DPHenderson

A Monologue with the Æther

Dealing with Scale on the Web

I recently added elevation profiles to the weblogue posts on my cross-continental bicycle ride. They are rudimentary still but quite serviceable. There is, however, a notable issue regarding screen resolution. Rather than providing a fixed width and height to the SVG files, I take advantage of the scalable bit in Scalable Vector Graphic by setting the viewBox attribute on the svg element, except these profiles are line/area graphs with axes for distance (independent variable) and elevation (dependent variable).

I generate the SVG files running the d3.js Javascript library via node to create static (so to speak) rather than dynamic images. It works well except for the issue when shrinking the image say by opening the page on a mobile screen the axes and the labelling squishes and the left axis has its labels pushed off-screen if the elevation is more than 2 digits. I can fix the issue by drawing the graph into a smaller region for instance a region whose bounds are mobile device sized, but that leads to equal ugliness when scaling the image up. Everything becomes too exaggerated.

Possible solutions: use d3.js to dynamically generate a graph sized to fit the screen it’s displaying on; don’t display the graph on small screens unless the viewer explicitly selects to view the image by clicking a link; other ideas which violate the purpose of using scalable vector graphics.

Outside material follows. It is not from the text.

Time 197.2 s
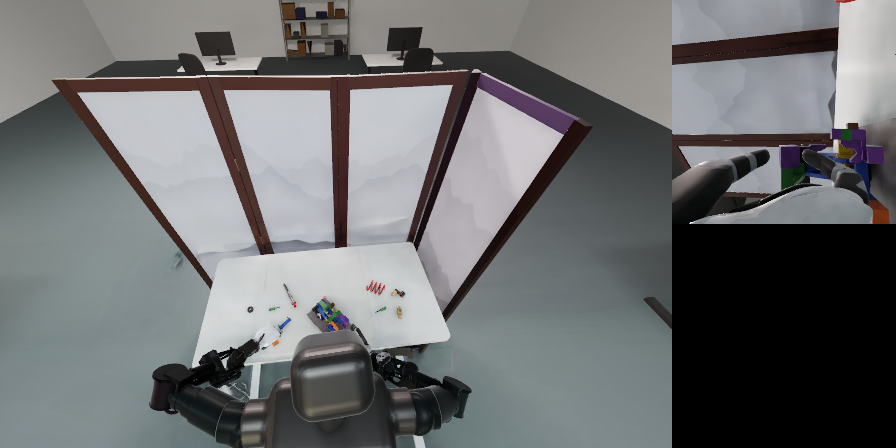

I don’t like either idea. The first suffers from needing to run Javascript and process datasets which add up to large sizes quickly. The second is preferable and would still require generating the image dynamically to fit the screen, but would defer the performance penalty to explicit viewer action. Each discrete elevation profile is not particularly problematic; the problem manifests most unhappily when attempting to draw the profile for entire 3800 mile trek. One of my goals is to not sacrifice content to reliance on Javascript. Meaning even if one loses functional niceties provided by Javascript, one shouldn’t be required to use Javascript to see all the content or use the site.

I suppose that I could resort to using a PNG fall-back graphic in the absence of a more dynamic approach (scaling SVG or Javascript).